Less than a week after their loss in the Fourth Circuit, the plaintiffs in King v. Burwell have asked the Supreme Court to hear their case. The plaintiffs’ petition reflects a deliberate effort to have the Court hear the case this upcoming term:
The reasons for granting the petition are simple and compelling. Two federal Circuits have divided over whether the IRS has authority to spend tens of billions of dollars per year to subsidize health coverage in 36 states. If the ACA means what it says, as the D.C. Circuit held, the consequences are profound: It means millions of people are ineligible for subsidies and exempt from the ACA’s individual mandate penalty. It means hundreds of thousands of employers are free of the Act’s employer mandate. It means a fundamental change in the health insurance market in two-thirds of the country. And it means that the IRS is illegally spending billions of taxpayer dollars every month without congressional authority. Uncertainty over this issue is simply not tenable. That is why each Circuit expedited its proceedings, and it is why this Court should grant review now and resolve the matter this Term, regardless of whether the D.C. Circuit grants en banc review of Halbig.
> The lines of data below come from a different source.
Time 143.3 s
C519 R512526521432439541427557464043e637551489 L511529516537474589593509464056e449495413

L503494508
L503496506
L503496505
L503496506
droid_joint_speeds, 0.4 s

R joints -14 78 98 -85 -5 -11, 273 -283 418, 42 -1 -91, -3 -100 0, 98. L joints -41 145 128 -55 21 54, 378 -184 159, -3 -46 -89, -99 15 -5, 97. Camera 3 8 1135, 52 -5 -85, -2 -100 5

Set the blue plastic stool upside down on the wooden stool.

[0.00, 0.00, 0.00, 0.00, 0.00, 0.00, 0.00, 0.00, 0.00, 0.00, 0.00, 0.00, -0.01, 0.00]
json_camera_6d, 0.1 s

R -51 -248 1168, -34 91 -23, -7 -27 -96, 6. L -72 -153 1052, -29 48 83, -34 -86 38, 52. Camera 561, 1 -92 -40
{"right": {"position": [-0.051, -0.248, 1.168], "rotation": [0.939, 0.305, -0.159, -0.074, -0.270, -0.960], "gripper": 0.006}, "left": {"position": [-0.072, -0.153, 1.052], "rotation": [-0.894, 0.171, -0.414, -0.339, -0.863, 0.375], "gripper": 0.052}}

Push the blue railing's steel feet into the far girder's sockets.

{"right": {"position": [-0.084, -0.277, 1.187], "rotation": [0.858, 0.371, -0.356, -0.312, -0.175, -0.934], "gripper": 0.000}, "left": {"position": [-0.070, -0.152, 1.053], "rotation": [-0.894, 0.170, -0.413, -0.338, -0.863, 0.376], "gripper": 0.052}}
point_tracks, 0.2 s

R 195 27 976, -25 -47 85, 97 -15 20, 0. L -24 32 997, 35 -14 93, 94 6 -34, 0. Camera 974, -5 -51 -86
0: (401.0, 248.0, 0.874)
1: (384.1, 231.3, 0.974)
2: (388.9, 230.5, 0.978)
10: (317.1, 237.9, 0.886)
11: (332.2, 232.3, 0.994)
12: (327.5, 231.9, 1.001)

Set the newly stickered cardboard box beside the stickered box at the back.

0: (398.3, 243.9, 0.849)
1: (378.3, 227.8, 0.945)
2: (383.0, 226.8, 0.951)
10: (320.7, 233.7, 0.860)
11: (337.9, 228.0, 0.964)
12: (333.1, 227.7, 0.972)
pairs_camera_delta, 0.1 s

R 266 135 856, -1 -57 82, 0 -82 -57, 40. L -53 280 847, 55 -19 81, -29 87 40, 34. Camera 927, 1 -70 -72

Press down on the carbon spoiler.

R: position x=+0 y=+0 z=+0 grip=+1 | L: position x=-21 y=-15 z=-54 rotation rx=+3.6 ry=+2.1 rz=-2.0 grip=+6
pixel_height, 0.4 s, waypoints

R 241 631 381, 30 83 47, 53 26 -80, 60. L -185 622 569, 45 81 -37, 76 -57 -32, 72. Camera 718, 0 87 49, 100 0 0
If the Court grants review, we’ll get a decision by next June at the latest, and quite possibly sooner.
Will the Supreme Court take the case? The current, ephemeral split in the circuits isn’t a good reason to grant review. As the plaintiffs tacitly acknowledge, the D.C. Circuit is likely to take Halbig en banc and rule in favor of the government. That would eliminate, at least for now, any “[u]ncertainty over this issue.” The Supreme Court is usually happy to let the circuit courts clean up their own messes.
That’s why the petitioners harp on the “profound” consequences of the D.C. Circuit’s decision. But those consequences—consequences that the plaintiffs seem to think are devoutly to be wished for—matter only if you think the Fourth Circuit got this case wrong. Otherwise, what follows from the D.C. Circuit’s decision is just the dramatic fallout of a gigantic mistake.
That underscores, in turn, that the plaintiffs are straight-up asking the Supreme Court to correct an error. Error correction is not typically the Court’s role. But it only takes four justices to take a case, and it’s not hard to tell a story about how four justices could be persuaded both that the Fourth Circuit’s decision is wrong and that this is one of those rare cases of such public importance that prompt involvement is necessary.
Remember, too, that four justices dissented in NFIB v. Sebelius. Perhaps the dissenters’ apparent hostility to the ACA—remember, they wanted to strike down not just the individual mandate, but the statute in its entirety—explains why the plaintiffs have built their petition around what reads as a paean to a world without the ACA.